Tuesday, February 2, 2010

An Inclusive Society: Diversity Panel Preview

Summit logoAndres Tapia, the chief diversity officer at Hewitt Associates, took a few minutes from a busy schedule to discuss his expectations for the Diversity Roundtable set for Friday, Feb. 5, as part of the Wake Forest University Marketing Summit.

Paul Davis of Firsthand Experiences conducted this online Q&A, giving a hint of what to expect in just a matter of days:



PD: What do you hope to accomplish from your appearance on the panel?

AT: To be part of making the compelling case that each graduate going into the workplace can make a significant contribution to creating a more diverse and inclusive workplace that ends up being profitable for business, employees, society, and our communities.

PD: Do you have a particular message to share with attendees?

AT: Don't fall for the either/or, zero-sum, polarizing thinking currently strangling us all. Instead become part of creating a both/and, win-win, inclusive society. Let's stop demonizing those we don't agree with and instead create bridges of understanding. And this goes beyond just understanding each other, or tolerating each other, or being sensitive to each other's differences. Instead it means embracing that "I need your difference … and you need mine."

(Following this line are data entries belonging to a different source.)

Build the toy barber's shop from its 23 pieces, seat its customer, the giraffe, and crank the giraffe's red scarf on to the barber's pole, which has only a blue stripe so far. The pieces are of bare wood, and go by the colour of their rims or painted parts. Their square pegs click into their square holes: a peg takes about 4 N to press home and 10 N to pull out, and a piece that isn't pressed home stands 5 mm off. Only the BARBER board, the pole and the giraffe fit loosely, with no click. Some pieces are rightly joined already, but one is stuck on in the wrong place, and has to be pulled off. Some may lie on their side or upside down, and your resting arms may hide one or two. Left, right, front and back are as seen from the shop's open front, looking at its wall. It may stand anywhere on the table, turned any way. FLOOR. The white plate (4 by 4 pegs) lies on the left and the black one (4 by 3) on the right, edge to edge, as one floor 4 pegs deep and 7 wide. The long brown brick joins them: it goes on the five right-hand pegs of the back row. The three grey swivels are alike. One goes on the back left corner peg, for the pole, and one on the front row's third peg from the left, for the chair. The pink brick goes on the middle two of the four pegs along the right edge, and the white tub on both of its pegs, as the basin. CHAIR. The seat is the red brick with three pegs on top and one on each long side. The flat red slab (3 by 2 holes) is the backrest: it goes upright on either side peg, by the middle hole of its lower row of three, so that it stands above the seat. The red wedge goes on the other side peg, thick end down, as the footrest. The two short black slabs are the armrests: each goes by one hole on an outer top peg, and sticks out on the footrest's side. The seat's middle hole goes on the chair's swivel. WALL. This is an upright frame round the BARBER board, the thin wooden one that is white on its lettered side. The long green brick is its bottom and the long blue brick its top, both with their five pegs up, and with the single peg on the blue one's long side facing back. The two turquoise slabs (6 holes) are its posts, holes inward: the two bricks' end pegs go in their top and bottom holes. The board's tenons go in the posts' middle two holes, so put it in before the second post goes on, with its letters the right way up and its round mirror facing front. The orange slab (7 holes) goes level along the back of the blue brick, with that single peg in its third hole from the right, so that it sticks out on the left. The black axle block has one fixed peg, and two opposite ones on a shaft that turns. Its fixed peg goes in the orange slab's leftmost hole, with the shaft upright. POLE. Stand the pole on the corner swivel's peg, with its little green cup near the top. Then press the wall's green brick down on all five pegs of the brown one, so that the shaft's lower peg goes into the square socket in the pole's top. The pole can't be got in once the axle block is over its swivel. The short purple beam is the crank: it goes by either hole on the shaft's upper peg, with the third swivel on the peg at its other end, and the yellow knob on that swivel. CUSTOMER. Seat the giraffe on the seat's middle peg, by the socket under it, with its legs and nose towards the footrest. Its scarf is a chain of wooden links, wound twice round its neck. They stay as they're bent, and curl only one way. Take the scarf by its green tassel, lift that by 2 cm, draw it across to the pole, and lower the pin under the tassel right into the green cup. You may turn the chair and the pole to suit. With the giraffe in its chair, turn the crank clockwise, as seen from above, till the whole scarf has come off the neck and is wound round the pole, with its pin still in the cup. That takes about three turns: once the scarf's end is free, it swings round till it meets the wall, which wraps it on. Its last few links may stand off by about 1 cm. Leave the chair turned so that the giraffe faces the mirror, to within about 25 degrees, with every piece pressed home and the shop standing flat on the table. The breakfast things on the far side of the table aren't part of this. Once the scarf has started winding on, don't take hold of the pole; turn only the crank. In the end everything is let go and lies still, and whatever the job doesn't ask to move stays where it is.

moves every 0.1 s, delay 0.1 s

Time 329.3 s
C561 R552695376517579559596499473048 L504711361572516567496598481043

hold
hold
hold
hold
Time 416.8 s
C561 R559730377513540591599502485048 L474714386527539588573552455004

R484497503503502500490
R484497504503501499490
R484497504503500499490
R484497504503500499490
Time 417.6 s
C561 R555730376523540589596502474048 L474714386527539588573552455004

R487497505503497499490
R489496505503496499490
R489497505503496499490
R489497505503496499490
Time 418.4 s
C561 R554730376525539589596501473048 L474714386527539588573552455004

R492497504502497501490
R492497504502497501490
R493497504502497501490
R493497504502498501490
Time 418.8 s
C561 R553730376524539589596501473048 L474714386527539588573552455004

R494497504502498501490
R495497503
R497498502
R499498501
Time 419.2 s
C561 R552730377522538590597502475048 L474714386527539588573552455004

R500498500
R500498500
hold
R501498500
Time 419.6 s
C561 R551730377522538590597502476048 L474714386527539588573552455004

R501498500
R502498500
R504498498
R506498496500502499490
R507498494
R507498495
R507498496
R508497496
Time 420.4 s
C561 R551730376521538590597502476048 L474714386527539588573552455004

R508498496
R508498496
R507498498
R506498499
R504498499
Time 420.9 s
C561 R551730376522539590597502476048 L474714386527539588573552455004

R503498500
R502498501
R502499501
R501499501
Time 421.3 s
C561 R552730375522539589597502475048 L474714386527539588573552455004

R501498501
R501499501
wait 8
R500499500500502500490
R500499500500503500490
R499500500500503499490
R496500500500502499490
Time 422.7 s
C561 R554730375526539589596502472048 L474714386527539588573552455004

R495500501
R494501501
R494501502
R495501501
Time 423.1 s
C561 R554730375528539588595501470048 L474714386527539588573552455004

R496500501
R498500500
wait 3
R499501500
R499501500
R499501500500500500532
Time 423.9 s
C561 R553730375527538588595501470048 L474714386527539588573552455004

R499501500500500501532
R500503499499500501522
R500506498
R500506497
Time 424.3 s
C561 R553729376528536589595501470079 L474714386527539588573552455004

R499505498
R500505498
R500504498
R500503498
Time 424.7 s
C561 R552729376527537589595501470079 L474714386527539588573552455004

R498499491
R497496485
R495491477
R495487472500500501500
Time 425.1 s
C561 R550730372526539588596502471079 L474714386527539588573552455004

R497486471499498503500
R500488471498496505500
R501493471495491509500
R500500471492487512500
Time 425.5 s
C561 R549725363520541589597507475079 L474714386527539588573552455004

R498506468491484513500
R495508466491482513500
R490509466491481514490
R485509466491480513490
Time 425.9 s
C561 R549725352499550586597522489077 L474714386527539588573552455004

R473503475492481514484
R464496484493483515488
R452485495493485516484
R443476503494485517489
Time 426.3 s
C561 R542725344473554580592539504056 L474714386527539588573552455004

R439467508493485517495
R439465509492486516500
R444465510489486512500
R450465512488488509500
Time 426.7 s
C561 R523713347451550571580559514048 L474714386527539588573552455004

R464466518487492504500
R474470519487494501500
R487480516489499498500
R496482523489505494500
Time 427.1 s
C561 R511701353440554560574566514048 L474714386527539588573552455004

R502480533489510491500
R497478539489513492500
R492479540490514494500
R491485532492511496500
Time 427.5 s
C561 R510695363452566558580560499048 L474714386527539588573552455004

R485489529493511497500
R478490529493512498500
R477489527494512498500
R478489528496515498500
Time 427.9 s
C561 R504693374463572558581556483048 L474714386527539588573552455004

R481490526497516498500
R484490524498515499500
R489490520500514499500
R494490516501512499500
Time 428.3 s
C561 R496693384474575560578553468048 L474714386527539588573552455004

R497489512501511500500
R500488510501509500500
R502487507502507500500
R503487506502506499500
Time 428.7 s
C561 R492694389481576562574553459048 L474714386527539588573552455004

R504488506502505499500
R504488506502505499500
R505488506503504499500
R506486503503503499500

PD: What is your company doing to foster diversity? timthumb

AT: Many things! But too many to detail here. In a nutshell, for us at Hewitt it's doing the classics of diversifying our sourcing and creating an attractive value proposition to all kinds of talent. And just as important, continuing to create an inclusive environment that not only is ready for those who look different, but most importantly, think different.

PD: How would you measure the success of those efforts?

AT: Diverse representation from the bottom to the top of the organization A highly engaged and motivated workforce that wants to say they work for a great company, want to stay, and want to serve. Greater product and service innovation. Increased quality. Increased efficiency. Revenue growth. Margin growth. That's all!

PD: How well do you know the other participants and how would you size up the quality of the overall panel?

AT: OMG! It's an awesome panel. These D&I leaders are the real deal. Not only in terms of deep running rivers of passion but also in terms of mind-bending knowledge and, most importantly, irrefutable results

PD: What is the optimal work environment from the perspective of diversity?

AT: I believe that diversity is the mix and inclusion is making the mix work. You can have mix but it may not be working well. You may have inclusion but not have diversity. An optimal environment is where you have both diversity and inclusion in spades. Where people from all walks of life can come and do their best work and, in the process, make our world -- through our companies -- a better place.